When he said that, I realized that his wife was most likely from some undiscovered Amazonian tribe or some post-soviet state in central Asia. Still, L'L is a strange nick-name and not something a central Asian or Amazonian would come up with. Not that I would know with the latter. As I pondered these thoughts I had a sip of tea and rather liked it. It was a nice cup of gray.

With tea entering my system I decided to change my approach, there was a chance I was interacting with some form of psychologically damaged veteran. He said he was a veteran before and he had lost his wife, to me that would be enough to destroy any man's psyche. I chose to play along with his fiction and asked what his 'first hand experience' in the world was like.

To this question he was happy to respond to and said that he had the most amazing time of his entire life there, he has a life-time of experience there and found the love of his life there. I myself chuckled a little at that and said that it seemed like a jolly time if one ignored the sexual nature of world.

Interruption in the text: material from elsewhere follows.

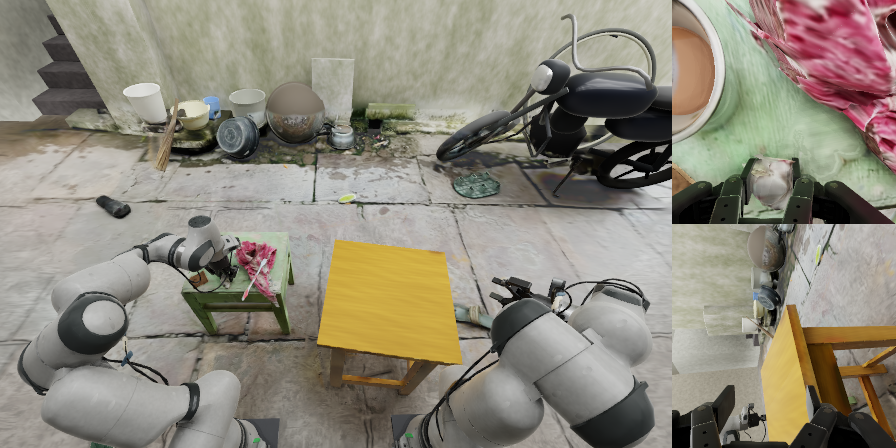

After I said that, his eyes grew slightly grim and he said hinting at something rather horrifying. He uttered that he had seen entire cities razed and people dying. He looked like he was going to tear up as he talked. I took this time and finished my cup of gray and took out 20 quid and offered to pay.

He accepted and chose to offer up something in return, a chance to see his apartment. I was unsure if I should accept that offer, I had thought him a murderer after all... But! No journalist made their career from being cushy in their office writing blogs, well, a great deal did, but no self-respcting journalist did! So, I accepted his offer and paid the bill.

It was a long walk to his apartment, by the time we arrived it had began to transition to the evening. When we arrived, he opened up his door and welcomed me in. Inside his apartment was a rather plain kitchen, a sleeping mattress on the ground, a bathroom, and a large painting of a Orange haired young looking woman wearing a green robe around her frame and wearing some sort of hat. She rather looked like a hobbit from Tolkien's middle earth. I was quick to ask who the woman was and the man said that was his wife. I was rather unsure what to say, but like I decided before, I went along with it.

The man walked into his living room, which I had yet seen and brought out two chairs, he invited me to sit, which I asked for him to do first, out of personal safety. When he sat down, I soon followed and I prepared myself to write down what he said, for in my body, I felt like what he was going to say would be interesting for better or worse.

The man known as Lewis coughed a few times, clearing his chest as he prepared himself to speak. When he did, he said~

"I'm guessing you want my first hand experience? Not from some book or other shite ey? Ya want it from the source, well, let me tell you the story. So one night a couple of years ago, I was drifting myself to sleep with my phone~"

I quickly intervened as I heard an inconsistency in his words, earlier he stated that he had this experience in the spring of 2017. He soon responded and said that was when he came back. He had gone to this world apparently in 2015. With that answered, he continued his story from where he left off.

"As I went to sleep with my phone playing music, I found myself waking up the next morning in a place somewhere else- somewhere very much not here."